On 1/19/2014 4:14 AM, Bruno Marchal wrote:
On 18 Jan 2014, at 05:27, LizR wrote:
On 18 January 2014 17:16, meekerdb <[email protected] <mailto:[email protected]>>
wrote:
On 1/17/2014 5:40 PM, LizR wrote:
But apparently the brain has a lot to do with those computations in
Platonia,
c.f. anesthetic. Notice that I'm not a disciple of Platonia.
Me neither, I am agnostic - but within comp it is assumed, so while
discussing
comp we have to assume it (unless we're rejecting comp on that basis). But
I can
see that Platonia makes sense in that 17 does seem to be prime idependently
of you
and me and everyone else, which is (I'm told) enough for the whole shebang
to come
into some sort of existence.
I don't think you have to buy the equivalence between (17 is prime) is true
and (17
is prime) exists. In fact Bruno always says you only have to believe the
first for
his argument to succeed. But then he slips in the UD and it seems that
every truth
of arithmetic implies and existence. I think this is the same problem as step 8.
If everything has to be simulated, then there's no difference between simulated and
real. If I'm "really" existing in an infinity of world/simulations that
are *just
like this one up to now* - then they ARE this one (c.f. Leibniz).

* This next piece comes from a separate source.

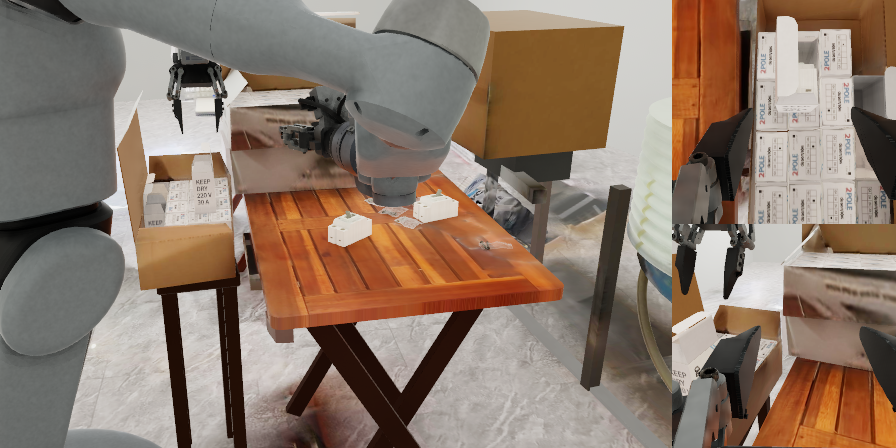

Well, I haven't managed to get my head around step 8, at least, not if step 8 is the
MGA? (Or maybe I did, if it isn't....)
May be there is a simpler argument than step 8 (MGA). It is the fact that you need
magical (non Turing emulable) matter for a machine being able to distinguish "real
matter" (what could be that?) from its an arithmetical emulation.
Not if the machine is made of "real matter". I think a machine made of arithmetic can
only count numbers as "real matter".
Brent
So, even without the MGA, you can understand that the notion of "real matter" can only
be a reification of an unknown (real matter) to prevent the use of a simple theory. This
makes already the "real matter argument" like a creationist god-of-the-gap.
MGA just extends this in showing that not only that "real matter" is a reification, but
that it needs some quite ad hoc components. Not all philosophers are against
reification, so MGA makes the absurdity of doing that reification (in this context) much
more palpable.
I suppose what I need to know is how the existence (in any sense) of the integers and
elementary arithmetic operations creates computations.
Yes, that is a key point. It is not simple to explain, although more or less standard in
mathematical logic.
The problem here is that we must distinguish between a computation and a description of
a computation, and understand that if RA can prove the existence of a computation only
through the existence of a description of a computation, then the computation exists.
This is subtle because it needs to see well the difference between syntaxical sentences
and semantical statements, ...
We can come back on this. It is well done in some books.
In fact every possible computation. I believe it's done indexically, whatever that
means ... but I think this is about where I start to feel I shouldn't bother my pretty
little head.
If the sheer existence of numbers, + and x implies that all possible computations
"exist "(in an abstract sense) then it all follows - in an abstract sense.
Yes, and the concrete experience will exist too, in that abstract sense, and that's is
enough for the existence of indexically concrete experience. Tegmark is right on this
(but not original in the prior publication sense).
This brings me back to your comment about equivalence (or not). The thing is, I'd like
to know what I'm buying or not buying before I decide whether to buy it!
You need to buy only two things: "yes doctor" and Church thesis. AR is implicit in
Church thesis (and in the whole of science, I would add).